Birmingham’s long-awaited National Monument Dedication set for Saturday
The National Park Service and the city of Birmingham on Saturday will host a community celebration marking the establishment of the Birmingham Civil Rights National Monument.
The dedication event – which will include the National Trust for Historic Preservation – will take place from 1 p.m. to 4 p.m. outside the Birmingham Civil Rights Institute. The event is free and open to the public.
“It is a great honor to see the start of the Birmingham Civil Rights National Monument,” said Mayor William Bell. “Every milestone in this process continues to push the city forward and continues to build awareness of the civil rights movement overall in Birmingham.”
U.S. Rep.

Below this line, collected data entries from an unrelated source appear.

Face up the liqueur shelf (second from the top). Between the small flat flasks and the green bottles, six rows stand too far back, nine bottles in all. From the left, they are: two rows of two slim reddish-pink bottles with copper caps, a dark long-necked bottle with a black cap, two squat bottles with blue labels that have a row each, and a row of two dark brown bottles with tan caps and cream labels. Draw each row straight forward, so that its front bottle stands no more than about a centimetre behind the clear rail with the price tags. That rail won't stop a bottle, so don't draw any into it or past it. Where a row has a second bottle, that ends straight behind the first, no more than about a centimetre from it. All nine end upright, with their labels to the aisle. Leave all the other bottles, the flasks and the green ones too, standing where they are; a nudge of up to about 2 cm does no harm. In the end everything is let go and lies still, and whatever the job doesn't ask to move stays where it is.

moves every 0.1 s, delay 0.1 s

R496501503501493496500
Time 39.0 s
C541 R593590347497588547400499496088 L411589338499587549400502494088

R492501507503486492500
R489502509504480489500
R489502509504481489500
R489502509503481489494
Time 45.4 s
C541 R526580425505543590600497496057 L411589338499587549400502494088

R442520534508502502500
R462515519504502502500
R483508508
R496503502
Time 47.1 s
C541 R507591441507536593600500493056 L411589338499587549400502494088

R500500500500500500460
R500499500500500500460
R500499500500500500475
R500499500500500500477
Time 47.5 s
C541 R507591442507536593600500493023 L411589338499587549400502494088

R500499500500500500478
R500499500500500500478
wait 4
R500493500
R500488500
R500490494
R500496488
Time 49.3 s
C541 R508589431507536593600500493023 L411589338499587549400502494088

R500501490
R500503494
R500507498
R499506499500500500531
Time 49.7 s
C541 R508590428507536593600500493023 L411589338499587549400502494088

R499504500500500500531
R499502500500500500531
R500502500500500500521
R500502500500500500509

Terri Sewell said April 15 is a “day of formal celebration” for the city and country.
“It’s about Birmingham taking its proper place in American history as ground zero for the fight for civil rights, which, in my mind, has led to a global fight, an international fight, for human rights,” Sewell said. “I’ve always believed that we as Alabamians have to embrace our painful past and tell our stories.”
Sewell added, “It’s so important that we not only tell our own stories, because others will tell it and they may not tell it in the same way, but also because we preserve this history for future generations.”
Years in the making
Sewell and Bell spent many hours over the past several years working to establish the Civil Rights National Monument, which will add another tourist location to downtown Birmingham’s growing list of attractions, including Regions Field, the BJCC Legacy Arena, the Uptown entertainment district and the upcoming Topgolf entertainment venue.
The Birmingham Civil Rights National Monument was established as a unit of the National Park System by President Barack Obama’s proclamation on Jan. 12, 2017, in recognition of the nationally significant events that took place in Birmingham in 1963.
“We look forward to dedicating the new Birmingham Civil Rights National Monument with our partners who were central to the park’s establishment,” said Stan Austin, National Park Service regional director. “The park preserves and interprets an important chapter in America’s modern civil rights movement.”
More than 20,000 National Park Service employees care for America’s 417 national parks and work with communities across the nation to help preserve local history.
Being designated a national monument “allows us to be a part of the National Park System, which will preserve the history of Birmingham and civil rights,” Sewell said. “It’s a tribute to the foot soldiers, civil rights activists and the community of Birmingham for the pivotal role it helped play in civil rights.”
What’s in the monument
The Birmingham Civil Rights National Monument encompasses roughly four city blocks, including:
- The A.G. Gaston Motel, which served as headquarters for the Birmingham campaign.
- 16th Street Baptist Church, target of the September 1963 bombing that killed four young girls who were preparing for Sunday school. This act of domestic terrorism became a galvanizing force for the passage of the Civil Rights Act of 1964. (The church is privately owned and has an active congregation.)
- Kelly Ingram Park, where protesters, including many children, were violently disrupted by police dogs and powerful water cannons. Images of the brutal police response to peaceful protesters spread across the country through the media, shocking the conscience of the nation and the world.
- 4th Avenue Historic District sites, listed in the National Register of Historic Places, were the retail and entertainment center for black-owned businesses serving African-American customers during Birmingham’s extended period of forced segregation.
- Bethel Baptist Church, six miles north of the city center, is noted for its significant association with the Rev. Fred Shuttlesworth. It was the headquarters of the Alabama Christian Movement for Human Rights led by Shuttlesworth and was bombed three times – in 1956, 1958 and 1962. (The church is privately owned and has an active congregation.)